Shed Electrical Rough-In: What I Wish I Knew the First Time
Most shed electrical work in Australia gets done after the shed is built. The cabling runs are surface-mounted, the conduit is added after the fact, and the work is more expensive and uglier than it needs to be. Planning the electrical at the rough-in stage — before the slab is poured and the walls go up — costs less and produces a better result.
What rough-in means
Rough-in is the electrical work that happens before the visible finishes are in place. For a shed, this includes the underslab conduit runs, the cable routes through the wall framing, the outlet positions, and the entry point for the main supply.
Done properly, rough-in produces a shed where the electrical work is invisible — cables run inside walls and under the slab, outlets and switches sit where they were planned, and adding new circuits later is a matter of pulling cable through existing conduit rather than running new conduit.
What to plan before the pour
The main supply entry point is the foundational decision. Underground supply from the main board into the shed is standard for serious sheds. The trench depth, the conduit size, and the entry point into the slab need to be coordinated with the slab pour.
The internal underslab runs are the second decision. Conduit runs under the slab to the workshop areas where you want outlets that are not near a wall — workbenches in the middle of the shed, equipment positions, machinery — let you have power where you need it without surface conduit running across the floor.
The earth grid is the third decision. A proper shed earth grid bonded into the slab reinforcement provides better protection than a single earth stake added after the fact.
What to plan before the walls
The outlet positions and switch positions should be marked before the walls go up. Cable runs inside the wall framing are tidy and protected. Cable runs surface-mounted after the walls are up are ugly and vulnerable.
The lighting circuit is the obvious internal wall work. The often-missed work is the conduit for future runs — empty conduit from the main board area to the various corners of the shed lets you add circuits later without opening walls.
The ventilation and air conditioning power requirements should be considered at this stage. Air conditioning units that get added later often end up on undersized circuits and the rework is significant.
What to plan for the workshop specifically
Workshop sheds need more outlets than residential rooms. The standard density is one double outlet per metre of bench top, plus dedicated circuits for high-current equipment.
Three-phase power is worth running into the shed if you are anywhere near needing it. Adding three-phase later is expensive. The cost difference at the rough-in stage is modest.

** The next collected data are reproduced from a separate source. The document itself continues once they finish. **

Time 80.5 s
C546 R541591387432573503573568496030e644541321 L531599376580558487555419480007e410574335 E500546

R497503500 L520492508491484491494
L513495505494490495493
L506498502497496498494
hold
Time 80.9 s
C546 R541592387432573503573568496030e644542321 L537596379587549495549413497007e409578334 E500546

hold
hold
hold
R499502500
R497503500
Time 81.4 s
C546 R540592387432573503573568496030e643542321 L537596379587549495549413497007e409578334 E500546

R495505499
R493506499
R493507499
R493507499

EV charger preparation, even if you do not have an EV now, is cheap to add at rough-in. A dedicated circuit and an outlet position near the door is small money. Retrofitting an EV charger circuit later is not.

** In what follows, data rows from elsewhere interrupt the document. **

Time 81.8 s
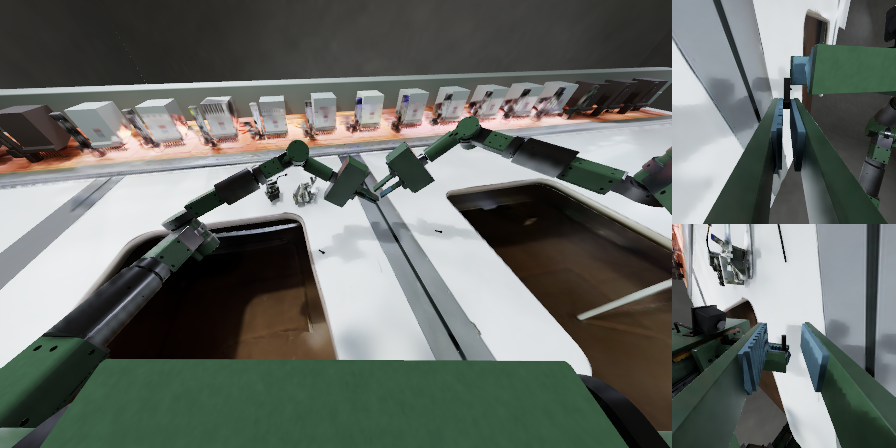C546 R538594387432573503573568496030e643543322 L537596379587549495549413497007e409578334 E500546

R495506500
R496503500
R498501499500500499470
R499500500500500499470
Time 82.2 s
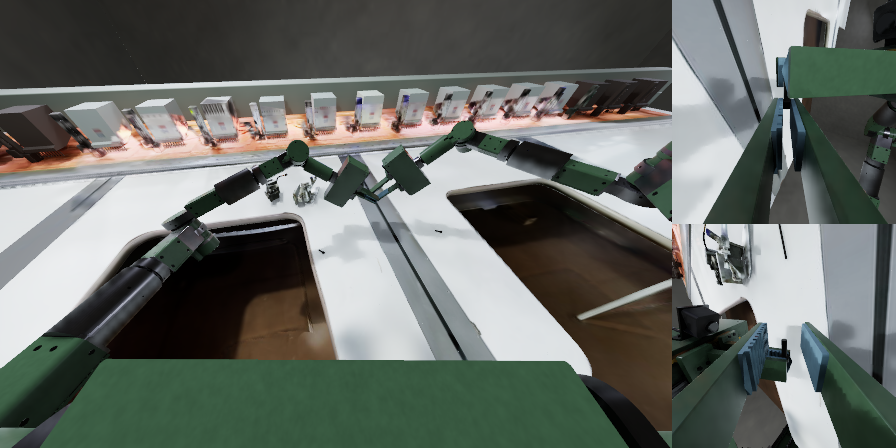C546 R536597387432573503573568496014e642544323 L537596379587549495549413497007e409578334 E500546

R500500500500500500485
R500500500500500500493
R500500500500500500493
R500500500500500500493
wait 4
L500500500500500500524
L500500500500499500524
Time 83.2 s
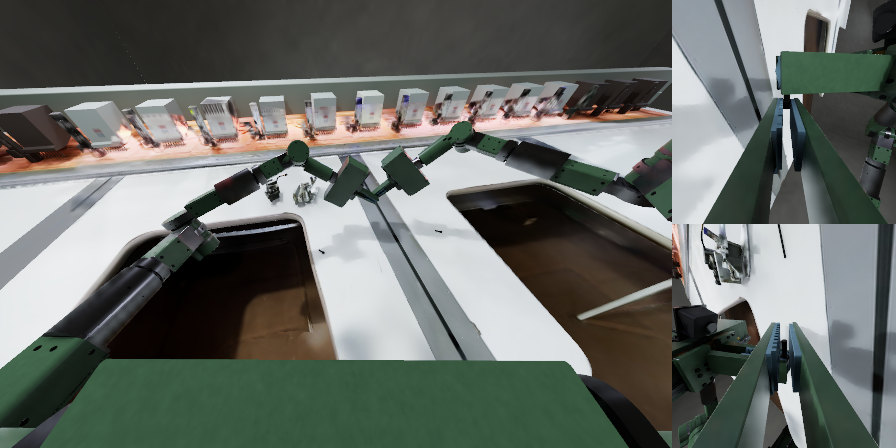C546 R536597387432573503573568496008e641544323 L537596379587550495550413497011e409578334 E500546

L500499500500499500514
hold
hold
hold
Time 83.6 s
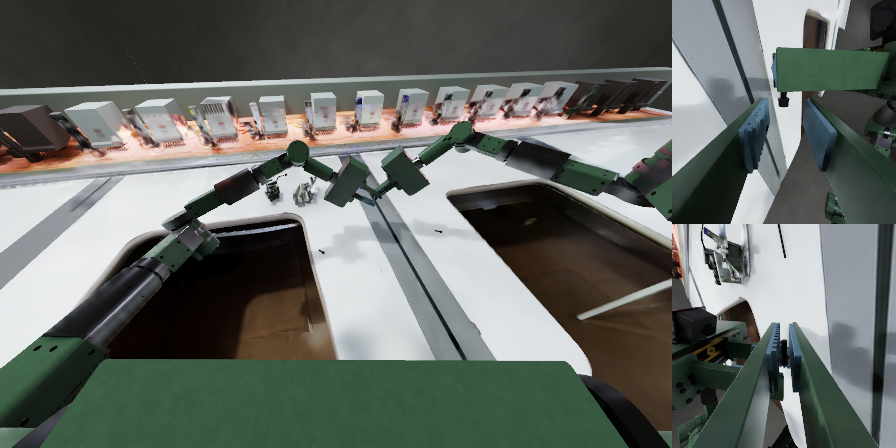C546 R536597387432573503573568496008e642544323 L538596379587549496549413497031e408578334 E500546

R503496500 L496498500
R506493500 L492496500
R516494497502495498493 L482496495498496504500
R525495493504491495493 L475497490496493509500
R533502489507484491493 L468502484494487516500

What the licensed work costs
A licensed electrician for a serious shed rough-in costs $3,000 to $8,000 depending on size and complexity. The work has to be done by a licensed person and the certifications are required for insurance and resale.
The cost is meaningfully lower at the rough-in stage than the retrofit stage. A retrofit on the same shed costs $5,000 to $15,000 because the cable runs are harder and the patching of walls and slab is messy.
The mistakes I have made
Skimping on conduit sizes. The conduit costs almost nothing. Larger conduit at rough-in saves you from having to pull a second conduit through later. Always go one size up from what you think you need.
Forgetting future circuits. The conduit runs I added without specific circuits in mind have all eventually been used. The conduit runs I did not add have all eventually been needed.
Not coordinating with the slab pour. The conduit penetrations through the slab need to be placed before the pour, in formwork, with proper sealing. After-the-fact penetrations are a compromise.
A note for first-time shed buyers
If you are buying a shed and you have any intention of doing serious workshop work, talk to the electrician before the slab is poured. Forty minutes of conversation at the right time saves thousands of dollars of rework and produces a shed you will be happier with for decades.